Predictions from our model are further validated by a functional assay. The luciferase functional assay was performed on a subset of HGMD variants predicted to be benign in LRP5 (with population AF in the range of 0.0058% to 0.029%). The assay shows that three of the five tested variants are likely benign. Another variant, LRP5.A422V, is likely a hypomorphic variant. This is also consistent with the original reference in which LRP5.A422V was only seen in cis with LRP5.R348W in the patient family,27 therefore LRP5.A422V alone might not be severe enough to cause the phenotype. Interestingly, LRP5.R348W is predicted to be likely pathogenic by our test. Additionally, one tested variant, LRP5.T1507M, is likely pathogenic. The reason of the contradictory result for LRP5.T1507M might be due to sampling bias of this allele in our patient cohort. Specifically, undersampling of this variant in the patient cohort could lead to false positive interpretation. Indeed, our test suggested this allele is slightly enriched in the patient cohort compared with its AF in normal population with a p value of 0.01, though it did not pass the multiple testing correction of p value (p value ≤ 0.05/143) to be assigned as a pathogenic allele.

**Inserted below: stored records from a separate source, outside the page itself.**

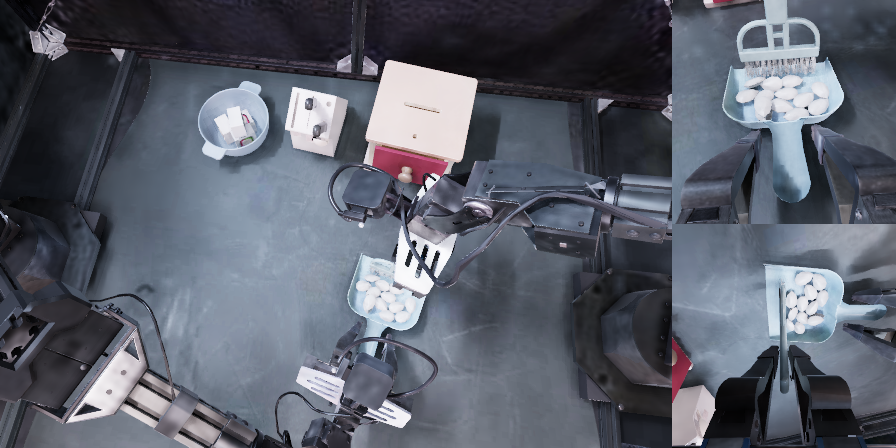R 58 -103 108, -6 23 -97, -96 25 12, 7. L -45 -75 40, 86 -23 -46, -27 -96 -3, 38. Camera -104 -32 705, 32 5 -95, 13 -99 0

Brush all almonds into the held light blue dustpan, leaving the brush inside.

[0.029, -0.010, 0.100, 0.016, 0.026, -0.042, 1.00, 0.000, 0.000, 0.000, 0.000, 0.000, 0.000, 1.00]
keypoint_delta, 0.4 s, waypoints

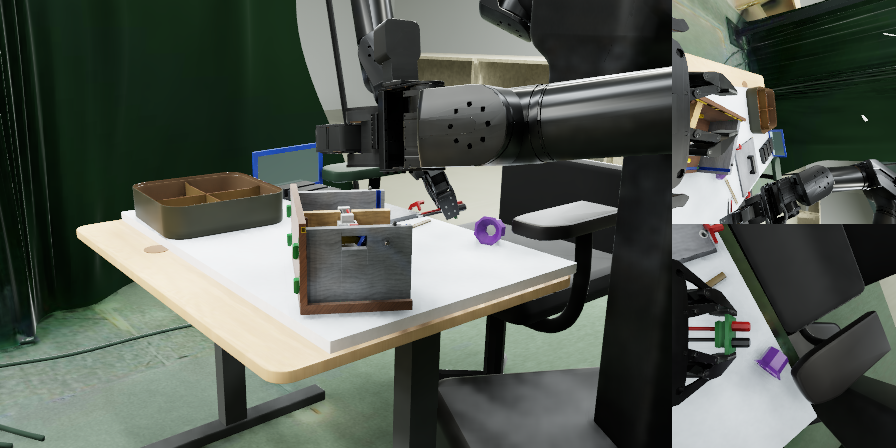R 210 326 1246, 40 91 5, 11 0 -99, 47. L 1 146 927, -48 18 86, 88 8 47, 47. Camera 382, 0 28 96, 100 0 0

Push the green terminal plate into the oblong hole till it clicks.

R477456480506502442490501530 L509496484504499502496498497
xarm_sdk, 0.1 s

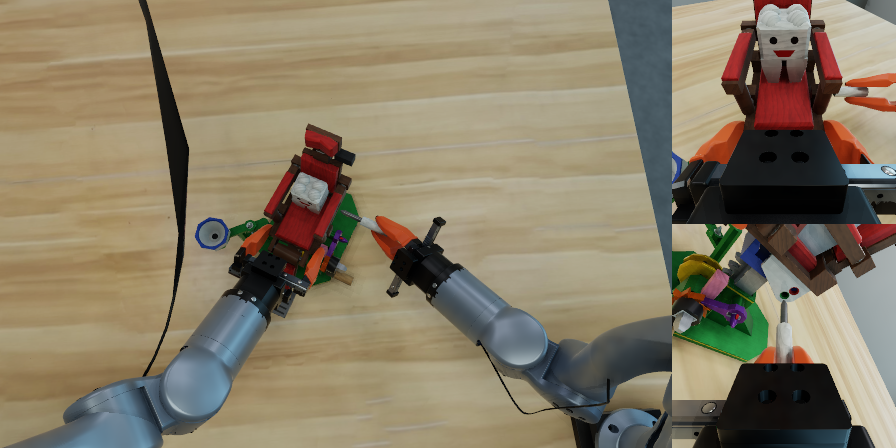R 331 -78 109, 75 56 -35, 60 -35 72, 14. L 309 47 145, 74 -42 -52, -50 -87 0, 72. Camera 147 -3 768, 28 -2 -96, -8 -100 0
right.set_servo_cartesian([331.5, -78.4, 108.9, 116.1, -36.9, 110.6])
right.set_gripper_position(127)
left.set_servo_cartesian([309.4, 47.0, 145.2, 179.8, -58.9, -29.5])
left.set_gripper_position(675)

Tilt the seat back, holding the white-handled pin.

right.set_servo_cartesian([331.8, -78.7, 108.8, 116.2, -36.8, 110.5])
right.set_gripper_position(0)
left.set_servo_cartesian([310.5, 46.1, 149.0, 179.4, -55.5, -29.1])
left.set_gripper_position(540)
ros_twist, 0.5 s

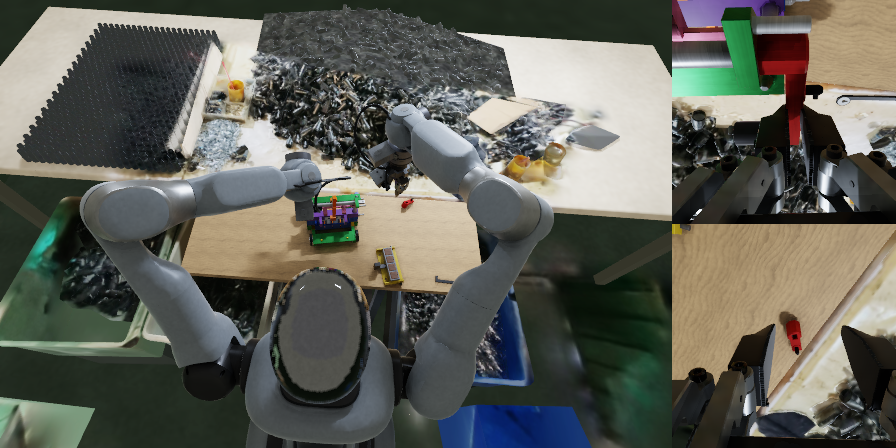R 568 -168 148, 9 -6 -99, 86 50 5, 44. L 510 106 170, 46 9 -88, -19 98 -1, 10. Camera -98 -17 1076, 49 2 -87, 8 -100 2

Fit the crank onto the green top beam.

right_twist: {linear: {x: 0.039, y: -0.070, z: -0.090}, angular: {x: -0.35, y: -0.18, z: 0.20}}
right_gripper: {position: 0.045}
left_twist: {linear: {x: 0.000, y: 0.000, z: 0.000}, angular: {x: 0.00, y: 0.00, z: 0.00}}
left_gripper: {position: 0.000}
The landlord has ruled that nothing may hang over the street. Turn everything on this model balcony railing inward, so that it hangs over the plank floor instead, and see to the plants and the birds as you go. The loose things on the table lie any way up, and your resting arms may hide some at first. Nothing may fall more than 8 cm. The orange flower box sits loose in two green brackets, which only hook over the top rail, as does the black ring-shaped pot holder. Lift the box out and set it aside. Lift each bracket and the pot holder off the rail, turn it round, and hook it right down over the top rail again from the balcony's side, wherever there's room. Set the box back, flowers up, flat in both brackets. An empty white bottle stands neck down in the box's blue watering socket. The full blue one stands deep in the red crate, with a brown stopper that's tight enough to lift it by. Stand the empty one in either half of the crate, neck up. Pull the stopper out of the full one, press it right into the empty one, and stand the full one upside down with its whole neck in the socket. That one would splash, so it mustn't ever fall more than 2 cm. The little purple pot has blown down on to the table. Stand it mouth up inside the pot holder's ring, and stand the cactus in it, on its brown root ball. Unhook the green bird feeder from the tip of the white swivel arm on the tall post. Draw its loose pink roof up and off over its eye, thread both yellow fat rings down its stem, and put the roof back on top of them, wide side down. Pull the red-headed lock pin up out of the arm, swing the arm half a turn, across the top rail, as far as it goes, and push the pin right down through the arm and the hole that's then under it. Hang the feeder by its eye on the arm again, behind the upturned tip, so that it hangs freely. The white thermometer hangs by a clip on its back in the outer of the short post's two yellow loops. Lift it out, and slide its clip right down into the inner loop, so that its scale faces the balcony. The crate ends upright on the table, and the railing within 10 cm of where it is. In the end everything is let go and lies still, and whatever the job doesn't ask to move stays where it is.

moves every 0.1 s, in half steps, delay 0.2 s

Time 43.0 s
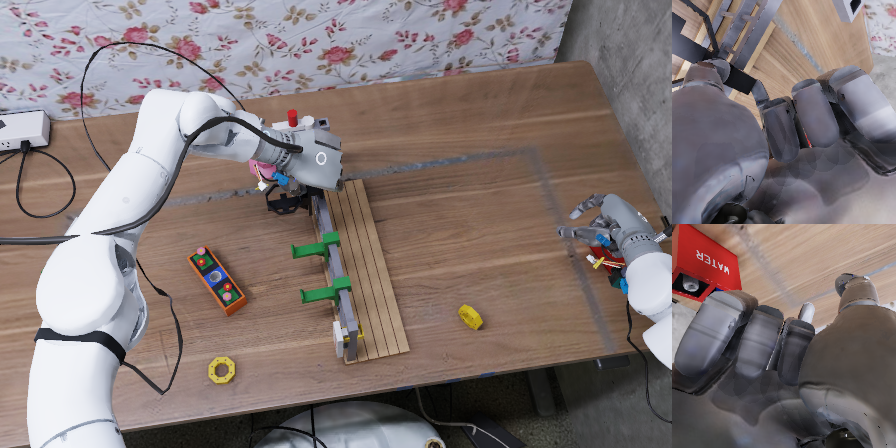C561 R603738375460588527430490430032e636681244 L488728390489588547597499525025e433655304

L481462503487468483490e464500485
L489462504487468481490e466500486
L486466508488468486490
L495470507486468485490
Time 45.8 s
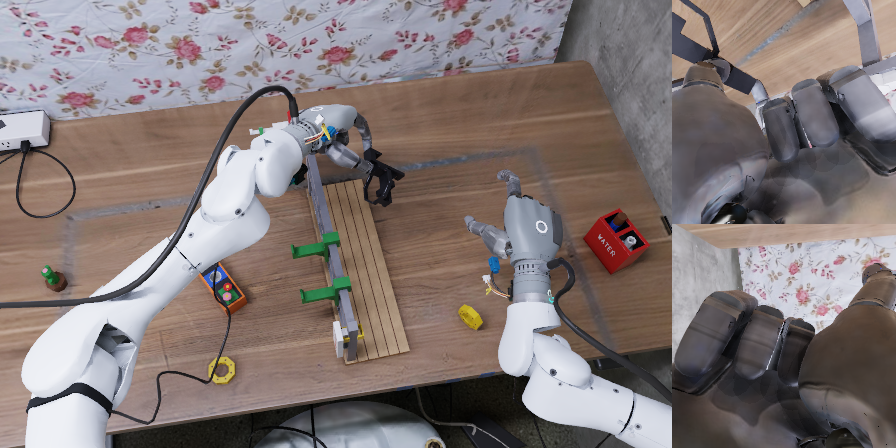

One of the main limitations is that the test depends on the availability of patient sequencing data and the patient cohort size. With the dramatic reduction in sequencing cost, it has become common practice to perform panel exome or even genome sequencing as part of the diagnosis for patients with rare genetic diseases. Hence, we expect that this bottleneck will soon be overcome. Additionally, although our model is for filtering the variants of a single gene, if the disease is caused by multiple genes, one can simply adjust the Q value to the frequency of the disease due to variants in the gene of interest and apply our test directly (e.g., the aforementioned cases of USH2A and LRP5). Moreover, it is straightforward to aggregate multiple genes from the same disease and run the test directly with the modified Q value accordingly. We envision that the performance of our test can be improved by increasing the patient cohort size and combining the test with other variant prediction scores, e.g., REVEL and CADD scores, which are based on types of information other than AF. In summary, as a general test that is mainly driven by the size of the data set and can be applied to any type of variant in the context of all Mendelian diseases, we believe our work provides a general framework for filtering benign variants with very low population AF, and its performance will continue to improve as more patient sequences become available.